= 1978 Israeli municipal elections =

Local elections in several municipalities and councils in Israel

Municipal elections took place in Israel on 7 November 1978 and were the first Municipal in which Mayors and Council heads, and the Councils themselves, were elected in separate elections. These were also the first elections not to occur on the same date as a legislative election, and the first elections to take place after the 1977 election, which resulted in the Likud winning a plurality of seats and forming a government for the first time.

The 1978 election was also the first in which Mayors were directly elected.

== Elections by municipality ==
In Jerusalem, Incumbent Mayor Teddy Kollek ran under an Independent list, One Jerusalem, rather than the Alignment with which he ran in 1973. He was re-elected with 62% of the vote. In the City Council, Kollek's list won 16 seats, the Likud won 5, Agudat Yisrael won 5, Mafdal won 3, and the Religious List won 2.

In Tel Aviv, Likud candidate Shlomo Lahat was elected with 58% of the vote.
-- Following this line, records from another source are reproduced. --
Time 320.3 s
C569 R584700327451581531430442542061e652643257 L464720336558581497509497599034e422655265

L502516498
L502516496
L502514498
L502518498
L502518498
In the City Council, the Likud won 15 seats, the Alignment won 10, the United Religious Front (a joint list of Mafdal and Agudat Yisrael) won 6 seats and the Independent Liberal List won 2.

In Haifa, the number of seats in the City Council grew from 25 seats to 27, and Alignment candidate Aryeh Gur'el was elected Mayor, winning around half of the vote. In the City Council, Gurel's list won 11 seats, Mafdal won 3, Hadash won one, and the remaining 12 seats were divided amongst 5 local parties.

In Eilat, incumbent Mayor Gad Katz was re-elected with 58.5% of the vote. In the City Council, the Alignment won 7 seats, the Likud won 5 and Mafdal won one.

In Beersheba, incumbent Mayor Eliyahu Nawi ran under an Independent list, rather than with the Alignment, for the first time. He was re-elected with 52% of the vote, and his list won 9 out of 21 seats on the City Council.

In Givatayim, Alignment candidate Yitzhak Yaron was elected with 48% of the vote. His party won 7 out of 15 seats on the City Council.

In Herzliya, incumbent Alignment Mayor Yosef Navo was re-elected with almost 50% of the vote, while the Likud elected mayors in Kiryat Gat (with incumbent David Magen), Ramat Gan (Yisrael Peled), and Lod.

In Holon, incumbent Mayor Pinhas Eylon was re-elected with approximately two thirds of the vote. In the City Council, Eylon's list won 14 seats, the Likud won 7 seats, and Mafdal won 2.

In Kfar Saba, Alignment candidate Ze'ev Geler was elected with 67.8% of the vote. In the City Council, Geler's list won 9 seats, while the Likud and Mafdal won 3 seats each.

In Nahariya, Alignment candidate Ephraim Shrir was elected with 54% of the vote. Alignment candidates were also elected as Mayors and Heads of local councils in Nazareth-Illit (Menachem Ariev), Acre (Israel Doron), Kiryat Yam (Binyamin Avraham), Safed (Aharon Nahmias), and Petah Tikva (Dov Tavori).

In Afula, Alignment candidate Shimshon Sahuri was elected. In the City Council, Sahuri's list won 5 seats, the Likud won 4 and the United Religious List (a joint list of Mafdal and Agudat Yisrael) won 2.

In Rishon LeZion, incumbent Head of the Local Council Hananya Gibstein was re-elected.

In Ofakim, Mafdal candidate Avraham Ravivo defeated incumbent Head of the Local Council Yehiel Bentov by a 7% vote margin.

In Beit Shemesh, Likud candidate Yehuda Ben defeated incumbent Alignment Head of the Council Amram Luuk.

In Omer, incumbent Head of the Local Council Bezalel Gever was re-elected under the "Omer is Ours" list.